Last month, Sarcastic Goat asked me how interesting a soccer game was. This is “interesting” in the information theory sense. I describe what that is in a series of posts, linked to from above. That had been inspired by the NCAA “March Madness” basketball tournament. I’d been wondering about the information-theory content of knowing the outcome of the tournament, and of each game.
This measure, called the entropy, we can work out from knowing how likely all the possible outcomes of something — anything — are. If there’s two possible outcomes and they’re equally likely, the entropy is 1. If there’s two possible outcomes and one is a sure thing while the other can’t happen, the entropy is 0. If there’s four possible outcomes and they’re all equally likely, the entropy is 2. If there’s eight possible outcomes, all equally likely, the entropy is 3. If there’s eight possible outcomes and some are likely while some are long shots, the entropy is … smaller than 3, but bigger than 0. The entropy grows with the number of possible outcomes and shrinks with the number of unlikely outcomes.
But it’s easy to calculate.
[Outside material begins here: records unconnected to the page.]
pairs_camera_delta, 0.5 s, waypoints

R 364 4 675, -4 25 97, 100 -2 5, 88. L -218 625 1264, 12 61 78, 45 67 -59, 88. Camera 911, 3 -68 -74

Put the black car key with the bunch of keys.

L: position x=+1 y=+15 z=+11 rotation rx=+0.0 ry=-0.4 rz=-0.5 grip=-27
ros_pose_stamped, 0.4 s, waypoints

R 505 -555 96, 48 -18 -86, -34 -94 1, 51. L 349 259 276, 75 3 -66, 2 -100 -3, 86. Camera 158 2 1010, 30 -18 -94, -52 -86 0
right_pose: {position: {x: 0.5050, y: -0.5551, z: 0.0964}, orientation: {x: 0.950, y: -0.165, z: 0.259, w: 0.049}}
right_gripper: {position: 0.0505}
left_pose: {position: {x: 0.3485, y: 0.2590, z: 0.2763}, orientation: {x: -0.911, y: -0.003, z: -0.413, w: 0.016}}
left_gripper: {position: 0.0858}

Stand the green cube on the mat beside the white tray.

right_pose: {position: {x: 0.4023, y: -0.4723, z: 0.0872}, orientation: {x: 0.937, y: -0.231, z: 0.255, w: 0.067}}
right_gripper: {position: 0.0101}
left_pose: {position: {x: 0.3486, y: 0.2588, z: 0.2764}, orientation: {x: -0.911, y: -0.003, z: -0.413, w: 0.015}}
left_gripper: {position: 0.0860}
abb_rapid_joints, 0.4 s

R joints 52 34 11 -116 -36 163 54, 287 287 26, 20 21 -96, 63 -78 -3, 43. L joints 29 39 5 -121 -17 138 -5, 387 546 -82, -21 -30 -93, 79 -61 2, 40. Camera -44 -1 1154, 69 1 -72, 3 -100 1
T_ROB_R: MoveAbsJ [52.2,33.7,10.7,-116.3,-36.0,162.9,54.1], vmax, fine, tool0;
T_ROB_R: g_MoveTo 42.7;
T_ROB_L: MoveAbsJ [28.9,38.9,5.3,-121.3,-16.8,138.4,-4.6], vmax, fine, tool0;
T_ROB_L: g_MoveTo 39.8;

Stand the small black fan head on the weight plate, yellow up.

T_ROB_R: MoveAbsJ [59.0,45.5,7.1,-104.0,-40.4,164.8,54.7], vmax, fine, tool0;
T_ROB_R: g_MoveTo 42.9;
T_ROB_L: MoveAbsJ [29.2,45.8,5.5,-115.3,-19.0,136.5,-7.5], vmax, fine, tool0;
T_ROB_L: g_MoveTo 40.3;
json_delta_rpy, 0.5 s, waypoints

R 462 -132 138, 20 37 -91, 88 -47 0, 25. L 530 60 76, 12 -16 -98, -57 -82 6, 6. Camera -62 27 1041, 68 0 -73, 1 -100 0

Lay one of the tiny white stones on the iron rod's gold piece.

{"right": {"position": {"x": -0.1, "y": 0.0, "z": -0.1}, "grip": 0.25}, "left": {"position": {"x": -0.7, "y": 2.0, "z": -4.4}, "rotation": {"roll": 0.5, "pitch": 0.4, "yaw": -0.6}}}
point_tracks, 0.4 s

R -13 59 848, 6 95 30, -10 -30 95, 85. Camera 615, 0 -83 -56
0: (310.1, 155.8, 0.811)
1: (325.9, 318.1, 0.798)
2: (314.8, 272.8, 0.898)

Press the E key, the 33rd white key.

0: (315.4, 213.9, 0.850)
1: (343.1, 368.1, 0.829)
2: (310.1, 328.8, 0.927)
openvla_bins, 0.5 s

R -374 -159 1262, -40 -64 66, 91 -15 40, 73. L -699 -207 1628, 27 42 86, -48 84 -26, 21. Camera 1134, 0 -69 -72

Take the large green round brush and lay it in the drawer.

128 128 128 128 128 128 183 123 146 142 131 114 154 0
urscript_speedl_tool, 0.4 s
List all the possible outcomes. Find the probability of each of those possible outcomes happening. Then, calculate minus one times the probability of each outcome times the logarithm, base two, of that outcome. For each outcome, so yes, this might take a while. Then add up all those products.
I’d estimated the outcome of the 63-game basketball tournament was somewhere around 48 bits of information. There’s a fair number of foregone, or almost foregone, conclusions in the game, after all. And I guessed, based on a toy model of what kinds of scores often turn up in college basketball games, that the game’s score had an information content of a little under 11 bits of information.
Sarcastic Goat, as I say, asked about soccer scores. I don’t feel confident that I could make up a plausible model of soccer score distributions. So I went looking for historical data. Surely, a history of actual professional soccer scores over a couple decades would show all the possible, plausible, outcomes and how likely each was to turn out.
I didn’t find one. My search for soccer scores kept getting contaminated with (American) football scores. But that turned up something interesting anyway. Sports Reference LLC has a table which purports to list the results of all professional football games played from 1920 through the start of 2016. There’ve been, apparently, some 1,026 different score outcomes, from 0-0 through to 73-0.
As you’d figure, there are a lot of freakish scores; only once in professional football history has the game ended 62-28. (Although it’s ended 62-14 twice, somehow.) There hasn’t been a 2-0 game since the second week of the 1938 season. Some scores turn up a lot; 248 games (as of this writing) have ended 20-17. That’s the most common score, in its records. 27-24 and 17-14 are the next most common scores. If I’m not making a dumb mistake, 7-0 is the 21st most common score. 93 games have ended with that tally. But it hasn’t actually been a game’s final score since the 14th week of the 1983 season, somehow. 98 games have ended 21-17; only ten have ended 21-18. Weird.
Anyway, there’s 1,026 recorded outcomes. That’s surely as close to “all the possible outcomes” as we can expect to get, at least until the Jets manage to lose 74-0 in their home opener. But if all 1,026 outcomes were equally likely then the information content of the game’s score would be a touch over 10 bits. But these outcomes aren’t all equally likely. It’s vastly more likely that a game ended 16-13 than it is likely it ended 16-8.
Let’s suppose I didn’t make any stupid mistakes in working out the frequency of all the possible outcomes. Then the information content of a football game’s outcome is a little over 8.72 bits.
Don’t be too hypnotized by the digits past the decimal. It’s approximate. But it suggests that if you were asking a source that would only answer ‘yes’ or ‘no’, then you could expect to get the score for any particular football game with about nine well-chosen questions.
I’m not surprised this is less than my estimated information content of a basketball game’s score. I think basketball games see a wider range of likely scores than football games do.
If someone has a reference for the outcomes of soccer games — or other sports — over a reasonably long time please let me know. I can run the same sort of calculation. We might even manage the completely pointless business of ranking all major sports by the information content of their scores.